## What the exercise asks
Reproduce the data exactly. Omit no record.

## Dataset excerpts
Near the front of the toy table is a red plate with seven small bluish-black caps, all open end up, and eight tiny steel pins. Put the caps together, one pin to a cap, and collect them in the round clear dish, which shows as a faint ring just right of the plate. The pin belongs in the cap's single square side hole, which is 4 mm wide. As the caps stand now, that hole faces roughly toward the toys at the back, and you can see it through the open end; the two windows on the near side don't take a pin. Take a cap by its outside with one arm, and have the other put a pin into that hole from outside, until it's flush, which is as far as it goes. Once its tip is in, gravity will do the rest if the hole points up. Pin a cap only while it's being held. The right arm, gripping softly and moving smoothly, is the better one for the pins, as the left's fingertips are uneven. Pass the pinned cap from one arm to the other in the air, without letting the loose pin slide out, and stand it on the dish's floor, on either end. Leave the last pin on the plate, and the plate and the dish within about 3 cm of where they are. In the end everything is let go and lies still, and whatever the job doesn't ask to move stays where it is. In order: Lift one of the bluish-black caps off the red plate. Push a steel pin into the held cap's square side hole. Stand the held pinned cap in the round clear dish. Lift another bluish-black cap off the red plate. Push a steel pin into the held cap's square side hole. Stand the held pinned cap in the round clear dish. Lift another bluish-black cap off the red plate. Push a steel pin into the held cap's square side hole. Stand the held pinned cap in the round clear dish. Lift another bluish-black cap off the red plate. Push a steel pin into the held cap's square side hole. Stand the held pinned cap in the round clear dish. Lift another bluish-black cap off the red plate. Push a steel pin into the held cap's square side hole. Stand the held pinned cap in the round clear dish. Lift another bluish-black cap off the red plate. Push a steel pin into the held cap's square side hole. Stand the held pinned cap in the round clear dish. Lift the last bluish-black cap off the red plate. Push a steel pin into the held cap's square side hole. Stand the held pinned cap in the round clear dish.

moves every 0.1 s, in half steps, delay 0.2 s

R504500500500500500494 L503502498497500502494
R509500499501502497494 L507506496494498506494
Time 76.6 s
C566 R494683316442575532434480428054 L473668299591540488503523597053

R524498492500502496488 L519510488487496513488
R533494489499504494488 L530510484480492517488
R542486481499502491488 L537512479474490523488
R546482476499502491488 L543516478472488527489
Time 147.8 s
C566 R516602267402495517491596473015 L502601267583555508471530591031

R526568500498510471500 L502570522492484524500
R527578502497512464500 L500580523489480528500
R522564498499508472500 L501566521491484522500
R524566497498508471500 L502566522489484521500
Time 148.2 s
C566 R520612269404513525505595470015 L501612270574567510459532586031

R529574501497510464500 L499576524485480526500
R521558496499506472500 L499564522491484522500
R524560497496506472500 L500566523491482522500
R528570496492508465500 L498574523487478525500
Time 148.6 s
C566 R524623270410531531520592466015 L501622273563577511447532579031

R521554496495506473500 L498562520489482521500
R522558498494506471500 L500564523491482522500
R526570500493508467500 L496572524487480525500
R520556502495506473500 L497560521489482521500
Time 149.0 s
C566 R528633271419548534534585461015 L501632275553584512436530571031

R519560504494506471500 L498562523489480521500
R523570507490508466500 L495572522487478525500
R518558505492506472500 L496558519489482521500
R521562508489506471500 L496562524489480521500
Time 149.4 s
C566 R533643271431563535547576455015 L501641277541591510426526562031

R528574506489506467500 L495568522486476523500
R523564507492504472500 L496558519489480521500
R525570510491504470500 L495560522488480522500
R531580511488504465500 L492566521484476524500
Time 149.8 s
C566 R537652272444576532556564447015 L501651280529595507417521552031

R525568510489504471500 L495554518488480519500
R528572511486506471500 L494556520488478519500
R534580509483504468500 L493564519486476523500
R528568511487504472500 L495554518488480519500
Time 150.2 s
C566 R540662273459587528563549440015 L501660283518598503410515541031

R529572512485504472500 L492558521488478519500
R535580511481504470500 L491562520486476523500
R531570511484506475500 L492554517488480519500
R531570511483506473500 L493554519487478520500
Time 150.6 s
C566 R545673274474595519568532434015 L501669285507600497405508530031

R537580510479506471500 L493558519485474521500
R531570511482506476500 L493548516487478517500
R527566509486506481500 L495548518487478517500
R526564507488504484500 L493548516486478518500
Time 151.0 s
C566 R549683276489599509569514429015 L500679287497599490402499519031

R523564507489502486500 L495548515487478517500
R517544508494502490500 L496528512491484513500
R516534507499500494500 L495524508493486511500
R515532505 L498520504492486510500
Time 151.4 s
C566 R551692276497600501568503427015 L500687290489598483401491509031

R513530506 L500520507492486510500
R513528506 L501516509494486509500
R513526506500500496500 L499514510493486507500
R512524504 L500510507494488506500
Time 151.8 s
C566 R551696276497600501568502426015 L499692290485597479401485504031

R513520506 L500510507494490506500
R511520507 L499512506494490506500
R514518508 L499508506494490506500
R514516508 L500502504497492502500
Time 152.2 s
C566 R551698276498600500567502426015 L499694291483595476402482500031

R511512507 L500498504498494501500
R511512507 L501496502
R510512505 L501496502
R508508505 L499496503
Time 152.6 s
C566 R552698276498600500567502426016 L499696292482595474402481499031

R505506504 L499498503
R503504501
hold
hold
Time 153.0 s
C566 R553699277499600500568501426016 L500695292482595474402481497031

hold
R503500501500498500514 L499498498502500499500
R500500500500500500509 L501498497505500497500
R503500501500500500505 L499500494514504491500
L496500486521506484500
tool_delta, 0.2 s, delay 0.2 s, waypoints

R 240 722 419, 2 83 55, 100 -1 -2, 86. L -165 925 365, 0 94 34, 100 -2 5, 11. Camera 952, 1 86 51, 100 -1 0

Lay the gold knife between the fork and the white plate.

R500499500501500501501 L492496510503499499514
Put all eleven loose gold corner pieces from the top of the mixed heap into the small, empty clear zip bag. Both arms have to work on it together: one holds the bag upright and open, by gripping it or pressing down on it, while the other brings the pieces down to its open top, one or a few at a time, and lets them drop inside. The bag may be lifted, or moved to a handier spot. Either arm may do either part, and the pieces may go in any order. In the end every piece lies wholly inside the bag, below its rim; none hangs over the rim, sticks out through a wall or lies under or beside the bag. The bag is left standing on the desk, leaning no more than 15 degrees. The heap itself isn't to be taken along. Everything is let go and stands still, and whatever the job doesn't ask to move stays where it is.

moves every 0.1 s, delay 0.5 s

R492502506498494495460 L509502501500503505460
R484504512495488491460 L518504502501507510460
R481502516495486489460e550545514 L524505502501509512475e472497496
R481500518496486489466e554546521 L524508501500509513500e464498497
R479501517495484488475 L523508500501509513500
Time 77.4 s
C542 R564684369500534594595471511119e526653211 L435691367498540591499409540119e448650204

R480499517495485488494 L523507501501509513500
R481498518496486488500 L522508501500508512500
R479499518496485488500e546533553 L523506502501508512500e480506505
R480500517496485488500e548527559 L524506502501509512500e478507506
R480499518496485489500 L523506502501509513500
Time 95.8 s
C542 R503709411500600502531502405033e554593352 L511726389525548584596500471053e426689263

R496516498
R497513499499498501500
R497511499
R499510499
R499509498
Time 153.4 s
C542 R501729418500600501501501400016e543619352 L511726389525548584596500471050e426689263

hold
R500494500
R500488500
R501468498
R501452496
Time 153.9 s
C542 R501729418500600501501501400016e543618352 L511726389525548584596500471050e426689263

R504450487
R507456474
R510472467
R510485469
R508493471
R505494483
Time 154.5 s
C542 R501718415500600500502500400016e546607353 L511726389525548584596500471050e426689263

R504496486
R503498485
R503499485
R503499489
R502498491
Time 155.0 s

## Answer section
Near the front of the toy table is a red plate with seven small bluish-black caps, all open end up, and eight tiny steel pins. Put the caps together, one pin to a cap, and collect them in the round clear dish, which shows as a faint ring just right of the plate. The pin belongs in the cap's single square side hole, which is 4 mm wide. As the caps stand now, that hole faces roughly toward the toys at the back, and you can see it through the open end; the two windows on the near side don't take a pin. Take a cap by its outside with one arm, and have the other put a pin into that hole from outside, until it's flush, which is as far as it goes. Once its tip is in, gravity will do the rest if the hole points up. Pin a cap only while it's being held. The right arm, gripping softly and moving smoothly, is the better one for the pins, as the left's fingertips are uneven. Pass the pinned cap from one arm to the other in the air, without letting the loose pin slide out, and stand it on the dish's floor, on either end. Leave the last pin on the plate, and the plate and the dish within about 3 cm of where they are. In the end everything is let go and lies still, and whatever the job doesn't ask to move stays where it is. In order: Lift one of the bluish-black caps off the red plate. Push a steel pin into the held cap's square side hole. Stand the held pinned cap in the round clear dish. Lift another bluish-black cap off the red plate. Push a steel pin into the held cap's square side hole. Stand the held pinned cap in the round clear dish. Lift another bluish-black cap off the red plate. Push a steel pin into the held cap's square side hole. Stand the held pinned cap in the round clear dish. Lift another bluish-black cap off the red plate. Push a steel pin into the held cap's square side hole. Stand the held pinned cap in the round clear dish. Lift another bluish-black cap off the red plate. Push a steel pin into the held cap's square side hole. Stand the held pinned cap in the round clear dish. Lift another bluish-black cap off the red plate. Push a steel pin into the held cap's square side hole. Stand the held pinned cap in the round clear dish. Lift the last bluish-black cap off the red plate. Push a steel pin into the held cap's square side hole. Stand the held pinned cap in the round clear dish.

moves every 0.1 s, in half steps, delay 0.2 s

R504500500500500500494 L503502498497500502494
R509500499501502497494 L507506496494498506494
Time 76.6 s
C566 R494683316442575532434480428054 L473668299591540488503523597053

R524498492500502496488 L519510488487496513488
R533494489499504494488 L530510484480492517488
R542486481499502491488 L537512479474490523488
R546482476499502491488 L543516478472488527489
Time 147.8 s
C566 R516602267402495517491596473015 L502601267583555508471530591031

R526568500498510471500 L502570522492484524500
R527578502497512464500 L500580523489480528500
R522564498499508472500 L501566521491484522500
R524566497498508471500 L502566522489484521500
Time 148.2 s
C566 R520612269404513525505595470015 L501612270574567510459532586031

R529574501497510464500 L499576524485480526500
R521558496499506472500 L499564522491484522500
R524560497496506472500 L500566523491482522500
R528570496492508465500 L498574523487478525500
Time 148.6 s
C566 R524623270410531531520592466015 L501622273563577511447532579031

R521554496495506473500 L498562520489482521500
R522558498494506471500 L500564523491482522500
R526570500493508467500 L496572524487480525500
R520556502495506473500 L497560521489482521500
Time 149.0 s
C566 R528633271419548534534585461015 L501632275553584512436530571031

R519560504494506471500 L498562523489480521500
R523570507490508466500 L495572522487478525500
R518558505492506472500 L496558519489482521500
R521562508489506471500 L496562524489480521500
Time 149.4 s
C566 R533643271431563535547576455015 L501641277541591510426526562031

R528574506489506467500 L495568522486476523500
R523564507492504472500 L496558519489480521500
R525570510491504470500 L495560522488480522500
R531580511488504465500 L492566521484476524500
Time 149.8 s
C566 R537652272444576532556564447015 L501651280529595507417521552031

R525568510489504471500 L495554518488480519500
R528572511486506471500 L494556520488478519500
R534580509483504468500 L493564519486476523500
R528568511487504472500 L495554518488480519500
Time 150.2 s
C566 R540662273459587528563549440015 L501660283518598503410515541031

R529572512485504472500 L492558521488478519500
R535580511481504470500 L491562520486476523500
R531570511484506475500 L492554517488480519500
R531570511483506473500 L493554519487478520500
Time 150.6 s
C566 R545673274474595519568532434015 L501669285507600497405508530031

R537580510479506471500 L493558519485474521500
R531570511482506476500 L493548516487478517500
R527566509486506481500 L495548518487478517500
R526564507488504484500 L493548516486478518500
Time 151.0 s
C566 R549683276489599509569514429015 L500679287497599490402499519031

R523564507489502486500 L495548515487478517500
R517544508494502490500 L496528512491484513500
R516534507499500494500 L495524508493486511500
R515532505 L498520504492486510500
Time 151.4 s
C566 R551692276497600501568503427015 L500687290489598483401491509031

R513530506 L500520507492486510500
R513528506 L501516509494486509500
R513526506500500496500 L499514510493486507500
R512524504 L500510507494488506500
Time 151.8 s
C566 R551696276497600501568502426015 L499692290485597479401485504031

R513520506 L500510507494490506500
R511520507 L499512506494490506500
R514518508 L499508506494490506500
R514516508 L500502504497492502500
Time 152.2 s
C566 R551698276498600500567502426015 L499694291483595476402482500031

R511512507 L500498504498494501500
R511512507 L501496502
R510512505 L501496502
R508508505 L499496503
Time 152.6 s
C566 R552698276498600500567502426016 L499696292482595474402481499031

R505506504 L499498503
R503504501
hold
hold
Time 153.0 s
C566 R553699277499600500568501426016 L500695292482595474402481497031

hold
R503500501500498500514 L499498498502500499500
R500500500500500500509 L501498497505500497500
R503500501500500500505 L499500494514504491500
L496500486521506484500
tool_delta, 0.2 s, delay 0.2 s, waypoints

R 240 722 419, 2 83 55, 100 -1 -2, 86. L -165 925 365, 0 94 34, 100 -2 5, 11. Camera 952, 1 86 51, 100 -1 0

Lay the gold knife between the fork and the white plate.

R500499500501500501501 L492496510503499499514
Put all eleven loose gold corner pieces from the top of the mixed heap into the small, empty clear zip bag. Both arms have to work on it together: one holds the bag upright and open, by gripping it or pressing down on it, while the other brings the pieces down to its open top, one or a few at a time, and lets them drop inside. The bag may be lifted, or moved to a handier spot. Either arm may do either part, and the pieces may go in any order. In the end every piece lies wholly inside the bag, below its rim; none hangs over the rim, sticks out through a wall or lies under or beside the bag. The bag is left standing on the desk, leaning no more than 15 degrees. The heap itself isn't to be taken along. Everything is let go and stands still, and whatever the job doesn't ask to move stays where it is.

moves every 0.1 s, delay 0.5 s

R492502506498494495460 L509502501500503505460
R484504512495488491460 L518504502501507510460
R481502516495486489460e550545514 L524505502501509512475e472497496
R481500518496486489466e554546521 L524508501500509513500e464498497
R479501517495484488475 L523508500501509513500
Time 77.4 s
C542 R564684369500534594595471511119e526653211 L435691367498540591499409540119e448650204

R480499517495485488494 L523507501501509513500
R481498518496486488500 L522508501500508512500
R479499518496485488500e546533553 L523506502501508512500e480506505
R480500517496485488500e548527559 L524506502501509512500e478507506
R480499518496485489500 L523506502501509513500
Time 95.8 s
C542 R503709411500600502531502405033e554593352 L511726389525548584596500471053e426689263

R496516498
R497513499499498501500
R497511499
R499510499
R499509498
Time 153.4 s
C542 R501729418500600501501501400016e543619352 L511726389525548584596500471050e426689263

hold
R500494500
R500488500
R501468498
R501452496
Time 153.9 s
C542 R501729418500600501501501400016e543618352 L511726389525548584596500471050e426689263

R504450487
R507456474
R510472467
R510485469
R508493471
R505494483
Time 154.5 s
C542 R501718415500600500502500400016e546607353 L511726389525548584596500471050e426689263

R504496486
R503498485
R503499485
R503499489
R502498491
Time 155.0 s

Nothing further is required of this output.